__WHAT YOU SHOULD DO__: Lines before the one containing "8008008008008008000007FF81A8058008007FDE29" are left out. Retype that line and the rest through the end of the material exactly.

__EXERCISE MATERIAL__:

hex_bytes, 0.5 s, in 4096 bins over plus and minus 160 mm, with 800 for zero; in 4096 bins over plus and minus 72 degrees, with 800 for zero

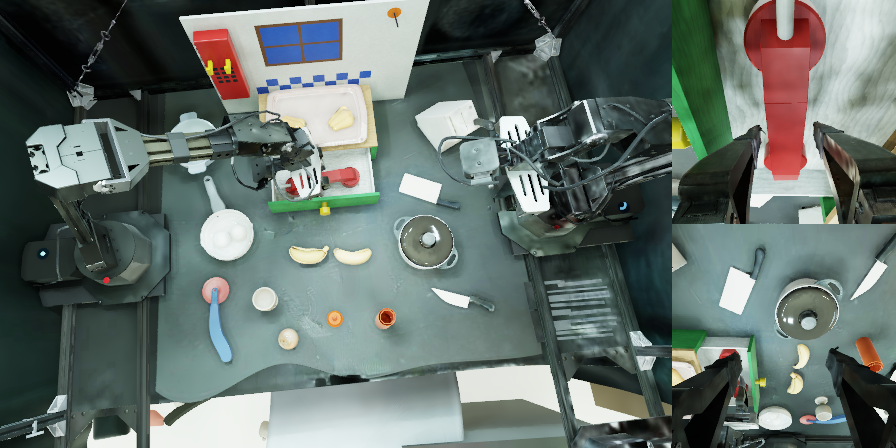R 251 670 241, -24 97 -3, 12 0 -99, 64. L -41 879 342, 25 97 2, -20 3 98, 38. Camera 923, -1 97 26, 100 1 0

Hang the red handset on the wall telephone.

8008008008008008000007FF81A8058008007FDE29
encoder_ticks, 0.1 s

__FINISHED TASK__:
8008008008008008000007FF81A8058008007FDE29
encoder_ticks, 0.1 s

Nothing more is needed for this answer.